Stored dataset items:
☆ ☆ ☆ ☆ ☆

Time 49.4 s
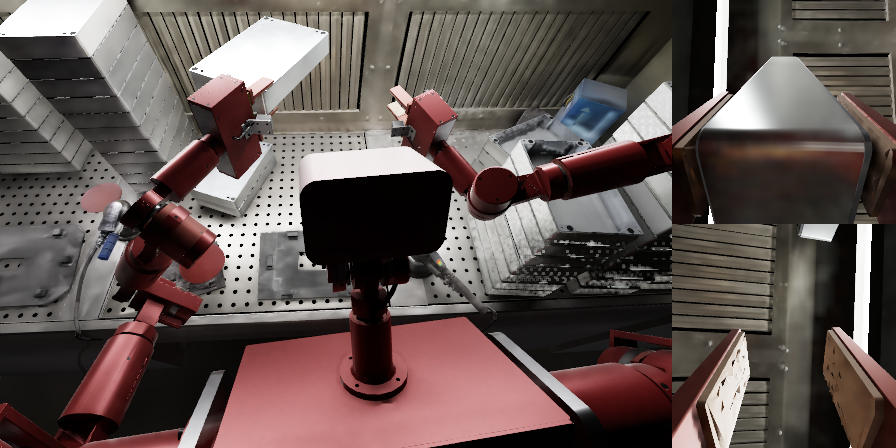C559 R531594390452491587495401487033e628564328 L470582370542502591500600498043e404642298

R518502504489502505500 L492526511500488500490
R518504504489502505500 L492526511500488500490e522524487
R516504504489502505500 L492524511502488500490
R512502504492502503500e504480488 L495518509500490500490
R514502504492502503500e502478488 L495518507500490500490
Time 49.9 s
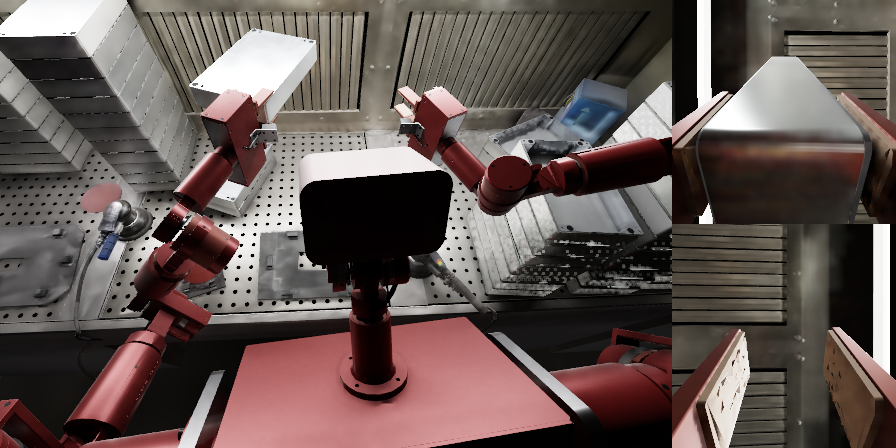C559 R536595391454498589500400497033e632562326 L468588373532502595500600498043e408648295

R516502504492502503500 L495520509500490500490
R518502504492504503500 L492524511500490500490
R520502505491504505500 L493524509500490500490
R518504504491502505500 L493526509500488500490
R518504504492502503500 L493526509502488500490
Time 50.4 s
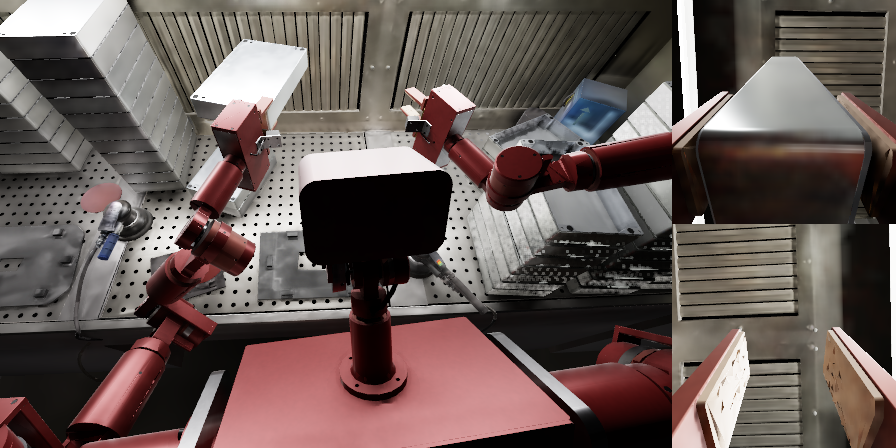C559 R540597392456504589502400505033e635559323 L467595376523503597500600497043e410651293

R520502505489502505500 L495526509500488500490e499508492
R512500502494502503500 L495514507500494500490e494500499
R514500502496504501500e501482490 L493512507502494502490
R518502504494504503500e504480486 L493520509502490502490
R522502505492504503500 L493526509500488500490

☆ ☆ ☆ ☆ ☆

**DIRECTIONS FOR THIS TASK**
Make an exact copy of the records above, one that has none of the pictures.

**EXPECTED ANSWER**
Time 49.4 s
C559 R531594390452491587495401487033e628564328 L470582370542502591500600498043e404642298

R518502504489502505500 L492526511500488500490
R518504504489502505500 L492526511500488500490e522524487
R516504504489502505500 L492524511502488500490
R512502504492502503500e504480488 L495518509500490500490
R514502504492502503500e502478488 L495518507500490500490
Time 49.9 s
C559 R536595391454498589500400497033e632562326 L468588373532502595500600498043e408648295

R516502504492502503500 L495520509500490500490
R518502504492504503500 L492524511500490500490
R520502505491504505500 L493524509500490500490
R518504504491502505500 L493526509500488500490
R518504504492502503500 L493526509502488500490
Time 50.4 s
C559 R540597392456504589502400505033e635559323 L467595376523503597500600497043e410651293

R520502505489502505500 L495526509500488500490e499508492
R512500502494502503500 L495514507500494500490e494500499
R514500502496504501500e501482490 L493512507502494502490
R518502504494504503500e504480486 L493520509502490502490
R522502505492504503500 L493526509500488500490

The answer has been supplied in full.